Asquith’s passion for reading nurtured by beloved aunt
Asquith Phillips never received a toy as a gift until he was 8.
Before that, for every Christmas and birthday he received a book or a puzzle. His beloved aunt, Mary Eve, made sure of that.
“When I was born, she was a teacher at the Sylvia Lee School, which was in a little building next to St James Church,” the 88-year-old said. “There were no desks, just tables with benches.”
His aunt married Alfred “Dudley” Eve, a distinguished Bermudian sports administrator.
“They lived on Court Street,” Mr Phillips said. “There is a park there named after him.”
When he stayed with his aunt during the holidays, she would always set aside time for reading.
“I really didn’t mind,” he said.
Strong early reading skills meant he was always in a class with students one or two years older than himself.
“I never had a problem with expressing myself, which I put down to my early exposure to reading,” he said. “I am really grateful to my aunt.”
A certain gift for the gab, came in handy, years later when he worked in real estate for John Swan Ltd.
“I started the rental side there and was responsible for creating about 500 rental accounts,” Mr Phillips said.
In 1983, he left John Swan Ltd and started his own business, PTA Real Estate.
He says even now, he is not fully retired as people sometimes call him asking for help or advice.
He had an idyllic childhood growing up at Willowbank in Sandys, where his father, Richard Spurgeon Phillips, was the caretaker between 1938 and 1960.
At that time the property was a home owned by American Brigadier Alfred Robinson Glancy and his wife, Lenora.
“My father was delivering meat for the meat market in Sandys, when he met Brigadier Glancy,” Mr Phillips said. “Brigadier Glancy must have seen something in him, because he hired him.”
The Glancys only visited Bermuda for a month or so during the year. The rest of the time, the Phillips family, including mother Inez, had six acres of property to themselves.
“In the summer, we used to swim from the dock at Willowbank, to the island across from it, which we called Palmetto Berry Island, and then to the dock below Fort Scaur,” Mr Phillips said.
They would touch the wall, make a left and swim back to Willowbank, having swum a total distance of about a mile.
There was only one rule. When the Glancys were in town, the Phillips children were supposed to stay away from the main house.
One day, Mr Phillips, 6 or 7, was caught off-guard when he came home from school and found Mrs Glancy in her yard. He thought the Glancys were still off the island. She kindly asked him about himself, and he, with his usual loquaciousness, told her all about his birthday coming up in a short time.
On the evening of his birthday, there was a knock at the door.
“My mother asked me to get it,” Mr Phillips remembered. “I said why do I have to get it when my sister is closer to the door?”
There was muffled giggling from his siblings, as his mother insisted he be the one to open it.

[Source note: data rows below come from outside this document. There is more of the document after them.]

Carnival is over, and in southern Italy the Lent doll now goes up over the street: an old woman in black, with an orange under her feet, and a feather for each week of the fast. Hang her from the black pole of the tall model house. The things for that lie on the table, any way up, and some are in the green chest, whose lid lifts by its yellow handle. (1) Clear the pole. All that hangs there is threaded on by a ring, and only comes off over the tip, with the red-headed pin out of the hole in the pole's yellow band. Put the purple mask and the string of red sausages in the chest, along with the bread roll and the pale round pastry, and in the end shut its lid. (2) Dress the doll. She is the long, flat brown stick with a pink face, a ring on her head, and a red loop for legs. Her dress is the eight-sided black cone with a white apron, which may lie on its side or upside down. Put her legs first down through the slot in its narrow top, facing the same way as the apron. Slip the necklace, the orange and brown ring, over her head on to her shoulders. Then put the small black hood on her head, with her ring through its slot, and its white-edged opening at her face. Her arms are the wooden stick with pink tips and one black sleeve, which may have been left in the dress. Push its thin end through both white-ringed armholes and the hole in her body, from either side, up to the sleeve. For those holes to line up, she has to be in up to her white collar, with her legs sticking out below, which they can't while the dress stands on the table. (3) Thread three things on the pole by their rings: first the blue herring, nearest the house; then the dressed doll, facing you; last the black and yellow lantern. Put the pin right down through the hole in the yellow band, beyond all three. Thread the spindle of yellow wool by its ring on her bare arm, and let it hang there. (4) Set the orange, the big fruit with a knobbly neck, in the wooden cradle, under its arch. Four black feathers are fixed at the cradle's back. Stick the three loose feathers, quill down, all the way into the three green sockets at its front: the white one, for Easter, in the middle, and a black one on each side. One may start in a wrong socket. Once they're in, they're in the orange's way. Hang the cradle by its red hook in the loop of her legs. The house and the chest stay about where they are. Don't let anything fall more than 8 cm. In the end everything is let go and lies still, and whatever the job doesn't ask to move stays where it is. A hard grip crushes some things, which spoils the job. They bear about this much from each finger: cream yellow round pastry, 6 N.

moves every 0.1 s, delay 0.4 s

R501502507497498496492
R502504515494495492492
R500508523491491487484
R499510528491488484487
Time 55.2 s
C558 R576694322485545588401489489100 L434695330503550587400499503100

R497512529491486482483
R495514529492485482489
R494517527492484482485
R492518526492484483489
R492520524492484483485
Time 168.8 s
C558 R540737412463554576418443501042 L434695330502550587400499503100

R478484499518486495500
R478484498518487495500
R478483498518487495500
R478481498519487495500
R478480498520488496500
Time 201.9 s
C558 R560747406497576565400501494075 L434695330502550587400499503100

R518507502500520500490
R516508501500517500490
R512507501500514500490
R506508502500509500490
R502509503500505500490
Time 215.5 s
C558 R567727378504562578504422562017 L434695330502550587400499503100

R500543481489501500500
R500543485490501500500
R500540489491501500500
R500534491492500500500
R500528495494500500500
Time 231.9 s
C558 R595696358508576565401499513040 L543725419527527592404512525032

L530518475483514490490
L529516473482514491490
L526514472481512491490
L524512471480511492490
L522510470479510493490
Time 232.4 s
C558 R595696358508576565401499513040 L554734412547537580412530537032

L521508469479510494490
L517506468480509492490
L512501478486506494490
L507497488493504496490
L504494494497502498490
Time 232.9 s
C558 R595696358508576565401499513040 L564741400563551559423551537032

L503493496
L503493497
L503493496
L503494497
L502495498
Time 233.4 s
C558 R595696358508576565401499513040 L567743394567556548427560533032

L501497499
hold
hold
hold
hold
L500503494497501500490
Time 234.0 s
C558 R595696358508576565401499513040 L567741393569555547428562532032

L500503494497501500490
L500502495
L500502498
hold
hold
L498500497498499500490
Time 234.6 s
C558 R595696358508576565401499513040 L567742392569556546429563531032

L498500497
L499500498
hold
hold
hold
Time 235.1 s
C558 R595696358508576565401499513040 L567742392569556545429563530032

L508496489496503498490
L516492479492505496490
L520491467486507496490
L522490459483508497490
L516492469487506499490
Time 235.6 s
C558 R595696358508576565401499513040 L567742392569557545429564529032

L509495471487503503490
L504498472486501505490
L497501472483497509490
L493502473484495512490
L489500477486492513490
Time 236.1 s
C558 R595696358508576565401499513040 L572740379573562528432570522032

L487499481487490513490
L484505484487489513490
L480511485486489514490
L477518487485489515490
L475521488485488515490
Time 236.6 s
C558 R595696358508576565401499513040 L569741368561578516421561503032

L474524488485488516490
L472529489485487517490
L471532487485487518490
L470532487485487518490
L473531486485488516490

Mr Phillips still gets a tear remembering Mrs Glancy standing on the doorstep with other members of her household, singing happy birthday to him.
Mr Phillips wanted to become a Dockyard apprentice like some of his older brothers but the British Navy’s programme to train young people in trades such as mechanics and plumbing ended just before he was old enough to take part.
He did become a mechanic, working in the garage at Belco. His still remembers the day he bought his mother a new stove.
“Twice a week my mother baked 13 loaves of bread in the oven, all lined up,” he said. “She had 12 children to feed. She did all the cooking. I was not even allowed in the kitchen to make toast. For a long time she had been using this old kerosene stove.”
The new stove was delivered sooner than he expected.
“It had a glass front and came with some new pots,” he said. “I came home and she was standing in front of it with tears in her eyes.”
He was eventually hired by Esso as a mechanic working at the Kindley Air Force Base in St David’s for twice the amount of money. One of his tasks was to mix up a chemical cocktail put in fighter jets to stop the windscreen from freezing over.
When he later went into real estate, he bought his own home off of Harrington Sound Road in Smith’s. He still lives there with his family.
Today, he has an odd relic from his childhood at Willowbank, a walking stick.
“In the 1950s there was a blight on cedars,” he explained. “The Government was worried that it might spread to other vegetation, so people were told to pull down the cedars on their property.”
A neighbour was given the task of removing the cedars around their house in Sandys and then cart away the roots.
“He wasn’t paid to take them away,” Mr Phillips said. “But he was allowed to keep the wood, because he sold firewood.”
One day the neighbour turned up at the door with a beautifully carved, polished cedar stick for Mr Phillips’ father. The wood had come from a root at Willowbank.
It was some time before the gift became useful.
“Over the years my father lost his foot and used the cane,” Mr Phillips remembered.
It was passed along to other family members as they needed it. Now, dealing with some hip challenges, Mr Phillips uses it proudly.
He and his wife Veronica, a retired teacher, will celebrate their 63rd wedding anniversary next July. They have three daughters Karla Phillips, Kelly O’Leary and Katrina Knights, six grandsons and one granddaughter.